1.4.1 How Much Should Recipients Pay?
Several groups of researchers conducting studies distributed a water treatment product for free in developing countries (Clasen and Boisson, 2006; Colindres et al., 2007; Doocy and Burnham, 2006; Lantagne and Clasen, 2009) and evaluated the willingness of locals to pay for the product after the study was over (Colindres et al., 2007; Lantagne and Clasen, 2009). These studies found that the willingness to pay for the products was always less than what the products would be sold for at average product cost (not including transportation, distribution, and marketing). Even in cases where the products were not distributed for free, people’s willingness to pay for the technology was almost always lower than the selling price mainly because of their very low incomes. This simply means that clean and safe drinking water needs to be heavily subsidized. For water treatment devices to be used and maintained effectively, the recipients must have a desire to use the device as well as pay for at least a small part of the true cost of the device (Burch and Thomas, 1998). This generates ownership of the device and ensures someone will be responsible for the upkeep of the device. Studies have shown that people who owned a water treatment device were more likely to use their device if they sought out the device, rather than being offered the device by nongovernmental organizations (Gupta et al., 2008).
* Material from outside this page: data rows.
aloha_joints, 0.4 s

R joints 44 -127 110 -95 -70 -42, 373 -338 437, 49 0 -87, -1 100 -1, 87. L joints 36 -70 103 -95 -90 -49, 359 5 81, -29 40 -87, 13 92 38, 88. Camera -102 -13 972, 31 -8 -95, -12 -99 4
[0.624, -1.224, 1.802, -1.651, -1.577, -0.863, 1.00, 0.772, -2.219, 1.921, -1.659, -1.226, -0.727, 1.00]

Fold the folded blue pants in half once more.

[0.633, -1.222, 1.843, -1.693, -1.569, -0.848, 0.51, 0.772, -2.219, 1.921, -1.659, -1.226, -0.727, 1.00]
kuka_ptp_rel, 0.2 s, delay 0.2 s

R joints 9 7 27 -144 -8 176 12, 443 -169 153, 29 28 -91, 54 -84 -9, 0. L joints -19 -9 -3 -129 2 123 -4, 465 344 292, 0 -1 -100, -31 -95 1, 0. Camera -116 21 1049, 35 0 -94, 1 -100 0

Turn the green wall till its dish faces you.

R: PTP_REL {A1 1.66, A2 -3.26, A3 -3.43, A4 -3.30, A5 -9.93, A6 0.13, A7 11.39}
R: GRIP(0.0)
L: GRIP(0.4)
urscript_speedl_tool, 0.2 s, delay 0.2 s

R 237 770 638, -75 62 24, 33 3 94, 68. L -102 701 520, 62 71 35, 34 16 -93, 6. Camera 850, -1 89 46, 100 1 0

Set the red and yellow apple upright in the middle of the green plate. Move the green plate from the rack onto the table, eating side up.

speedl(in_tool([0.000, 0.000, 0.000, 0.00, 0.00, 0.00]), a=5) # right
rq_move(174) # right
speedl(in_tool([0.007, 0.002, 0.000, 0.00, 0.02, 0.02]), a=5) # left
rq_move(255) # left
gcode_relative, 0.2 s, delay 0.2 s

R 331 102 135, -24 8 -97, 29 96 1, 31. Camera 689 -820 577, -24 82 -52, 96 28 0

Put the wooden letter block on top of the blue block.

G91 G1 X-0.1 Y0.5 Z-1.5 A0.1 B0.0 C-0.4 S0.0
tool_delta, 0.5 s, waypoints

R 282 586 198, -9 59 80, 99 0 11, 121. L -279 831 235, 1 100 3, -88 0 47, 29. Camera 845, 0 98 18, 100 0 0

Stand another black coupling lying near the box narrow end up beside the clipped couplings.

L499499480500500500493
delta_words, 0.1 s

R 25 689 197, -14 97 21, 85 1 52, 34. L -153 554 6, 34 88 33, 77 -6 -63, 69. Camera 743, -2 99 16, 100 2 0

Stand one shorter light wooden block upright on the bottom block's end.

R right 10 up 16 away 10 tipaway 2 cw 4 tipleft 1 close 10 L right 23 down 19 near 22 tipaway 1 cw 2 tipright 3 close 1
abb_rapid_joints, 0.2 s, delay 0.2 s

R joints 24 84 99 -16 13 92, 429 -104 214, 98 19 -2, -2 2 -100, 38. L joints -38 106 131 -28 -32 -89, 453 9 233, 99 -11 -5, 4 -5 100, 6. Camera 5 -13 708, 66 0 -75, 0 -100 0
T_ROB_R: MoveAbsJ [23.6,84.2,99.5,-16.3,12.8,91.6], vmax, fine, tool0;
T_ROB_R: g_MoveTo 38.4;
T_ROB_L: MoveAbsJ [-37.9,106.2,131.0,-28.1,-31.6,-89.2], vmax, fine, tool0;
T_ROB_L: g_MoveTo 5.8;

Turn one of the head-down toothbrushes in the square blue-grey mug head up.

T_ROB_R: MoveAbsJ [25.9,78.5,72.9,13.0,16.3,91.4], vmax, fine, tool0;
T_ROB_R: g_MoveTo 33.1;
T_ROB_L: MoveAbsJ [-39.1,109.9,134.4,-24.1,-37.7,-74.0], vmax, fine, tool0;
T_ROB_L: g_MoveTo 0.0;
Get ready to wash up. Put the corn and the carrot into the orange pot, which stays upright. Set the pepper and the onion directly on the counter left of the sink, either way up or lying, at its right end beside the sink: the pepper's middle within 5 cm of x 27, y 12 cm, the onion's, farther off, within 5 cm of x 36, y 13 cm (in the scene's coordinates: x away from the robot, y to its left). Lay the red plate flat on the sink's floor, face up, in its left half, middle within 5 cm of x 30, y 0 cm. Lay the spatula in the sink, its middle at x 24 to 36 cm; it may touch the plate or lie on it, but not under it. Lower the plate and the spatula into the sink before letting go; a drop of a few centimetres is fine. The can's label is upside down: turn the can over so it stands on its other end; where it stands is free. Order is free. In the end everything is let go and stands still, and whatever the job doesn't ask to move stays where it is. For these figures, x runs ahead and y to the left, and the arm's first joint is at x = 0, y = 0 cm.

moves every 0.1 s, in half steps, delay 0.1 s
Different NGOs and programs offer different ways of providing subsidized water treatment to communities in the aftermath of emergencies. Some programs sponsor the hardware needed for safe water storage and sell a chemical disinfectant at a low cost. Some programs provide a filtration device and require that the users transport and construct the device and become trained in how to use it. Another program installs the filters, provides training, and additionally trains local officials to promote correct use of the device. These different relief efforts all have different costs associated with their programs and treatment devices but cannot charge the true cost of the device to the consumers as they are unable to pay. Donations from faith-based organizations, corporations/agencies, and private donations to various relief funds bridge the gap between what the recipients can afford and what the devices actually cost (Lantagne et al., 2007).
1.4.2 Relative Costs
When implementing water treatment systems, it is important to consider that POU water treatment is more effective in preventing disease and costs less than installing protected wells and springs (Clasen and Boisson, 2006). The costs of implementing POU alternative emergency water treatment need to be compared to costs of either prior treatments used (such as the aforementioned wells or boiling water) or the costs of not using any treatment (medicine, opportunities lost due to illness, etc.). Alternative water treatment devices may seem expensive initially, but, comparatively, the cost of using these devices ends up being much less. Discrepancies exist between the different definitions of “inexpensive” in these studies, however. Some devices are described as inexpensive when, in reality, they are expensive for recipients (Gupta et al., 2008; Islam and Johnston, 2006). These discrepancies could be caused by the studies’ authors’ ignorance of the percentage of income recipients can afford to spend on water treatment devices.